Pesquisa revela que 7 em cada 10 secretarias municipais de educação não cumprem a Lei 10.639/03, que torna obrigatório o ensino da história e cultura afro-brasileira nas escolas. O estudo, divulgado pelo Instituto Alana e Geledés Instituto da Mulher Negra em Brasília na terça-feira (18/04/2023), entrevistou gestores de 1.187 secretarias municipais de educação em 2022, o que representa 21% das redes de ensino dos municípios.
De acordo com os resultados, apenas 29% das secretarias têm ações consistentes para o cumprimento da legislação, enquanto 53% realizam atividades esporádicas ou projetos isolados em datas comemorativas, como o Dia da Consciência Negra (20 de novembro), e 18% não realizam nenhuma ação. No total, 71% das secretarias não adotam nenhuma ou poucas ações para implementação do ensino da história e cultura afro-brasileira.

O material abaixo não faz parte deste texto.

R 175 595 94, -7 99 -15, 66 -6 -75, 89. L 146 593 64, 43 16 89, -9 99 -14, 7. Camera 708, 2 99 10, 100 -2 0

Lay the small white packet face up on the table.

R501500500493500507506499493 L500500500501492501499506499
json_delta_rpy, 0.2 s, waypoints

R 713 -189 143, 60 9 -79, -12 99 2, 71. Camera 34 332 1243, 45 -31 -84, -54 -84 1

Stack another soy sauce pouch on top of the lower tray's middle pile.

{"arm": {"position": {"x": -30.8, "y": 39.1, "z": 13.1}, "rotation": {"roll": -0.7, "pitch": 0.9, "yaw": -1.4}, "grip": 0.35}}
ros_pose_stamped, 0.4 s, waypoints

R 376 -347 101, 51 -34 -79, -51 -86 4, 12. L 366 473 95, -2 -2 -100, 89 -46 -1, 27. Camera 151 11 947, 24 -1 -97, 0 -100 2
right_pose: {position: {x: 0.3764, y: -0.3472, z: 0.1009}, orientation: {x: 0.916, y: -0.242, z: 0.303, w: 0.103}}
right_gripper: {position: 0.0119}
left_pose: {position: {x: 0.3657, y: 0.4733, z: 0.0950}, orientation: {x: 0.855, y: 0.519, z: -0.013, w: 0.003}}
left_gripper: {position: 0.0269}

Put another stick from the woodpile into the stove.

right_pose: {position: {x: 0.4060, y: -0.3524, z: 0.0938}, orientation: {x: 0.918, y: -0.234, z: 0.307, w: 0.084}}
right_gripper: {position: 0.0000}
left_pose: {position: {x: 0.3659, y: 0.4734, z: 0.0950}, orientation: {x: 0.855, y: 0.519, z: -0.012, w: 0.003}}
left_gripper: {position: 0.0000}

Os principais desafios apontados pelos municípios para implementação da lei são a falta de apoio de outros entes governamentais, a falta de conhecimento sobre como aplicar a legislação e o baixo engajamento ou resistência de profissionais em relação ao tema. Para os institutos responsáveis pela pesquisa, os dados evidenciam a necessidade de compromisso político para a efetivação da norma, como ocorre nos municípios que possuem ações estruturadas, como regulamentos locais, recursos orçamentários, equipe técnica dedicada e planejamento anual de atividades.
Os temas mais destacados pelos gestores como importantes para o ensino da história afro-brasileira são a diversidade cultural, literatura e alimentação. No entanto, especialistas ressaltam que é importante ir além desses aspectos e problematizar também as relações de poder e privilégios, além de abordar questões contemporâneas como o racismo, a violência contra a população negra e as desigualdades sociais.

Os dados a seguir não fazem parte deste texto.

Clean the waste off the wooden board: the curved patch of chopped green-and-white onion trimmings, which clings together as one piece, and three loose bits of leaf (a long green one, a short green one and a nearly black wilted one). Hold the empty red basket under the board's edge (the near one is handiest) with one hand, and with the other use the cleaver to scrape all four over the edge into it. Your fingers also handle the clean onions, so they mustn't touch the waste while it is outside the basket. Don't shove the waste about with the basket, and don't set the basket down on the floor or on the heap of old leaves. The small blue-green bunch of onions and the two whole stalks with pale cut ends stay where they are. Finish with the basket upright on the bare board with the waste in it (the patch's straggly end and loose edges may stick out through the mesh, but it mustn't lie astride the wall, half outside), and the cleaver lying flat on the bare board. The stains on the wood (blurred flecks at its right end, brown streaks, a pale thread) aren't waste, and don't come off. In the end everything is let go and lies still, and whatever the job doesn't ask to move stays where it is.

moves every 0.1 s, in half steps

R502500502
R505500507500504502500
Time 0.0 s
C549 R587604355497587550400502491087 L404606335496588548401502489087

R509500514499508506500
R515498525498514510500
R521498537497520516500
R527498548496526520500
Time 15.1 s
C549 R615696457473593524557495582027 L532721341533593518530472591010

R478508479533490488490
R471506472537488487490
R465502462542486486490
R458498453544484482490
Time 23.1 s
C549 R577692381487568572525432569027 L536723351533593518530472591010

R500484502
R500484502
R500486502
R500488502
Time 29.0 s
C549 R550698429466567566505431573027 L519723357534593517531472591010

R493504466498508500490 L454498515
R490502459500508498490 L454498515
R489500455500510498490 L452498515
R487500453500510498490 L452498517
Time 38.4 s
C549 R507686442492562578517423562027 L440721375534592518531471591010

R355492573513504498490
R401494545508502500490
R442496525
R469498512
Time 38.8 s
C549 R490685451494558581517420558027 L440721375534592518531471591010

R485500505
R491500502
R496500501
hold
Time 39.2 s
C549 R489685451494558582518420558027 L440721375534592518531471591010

A Lei 10.639/03 alterou as diretrizes e bases da educação nacional, tornando obrigatório o ensino da história e cultura afro-brasileira na rede pública e particular de ensino fundamental e médio. No entanto, a pesquisa mostra que ainda há um longo caminho a percorrer para garantir a efetiva implementação dessa legislação nas escolas municipais do Brasil.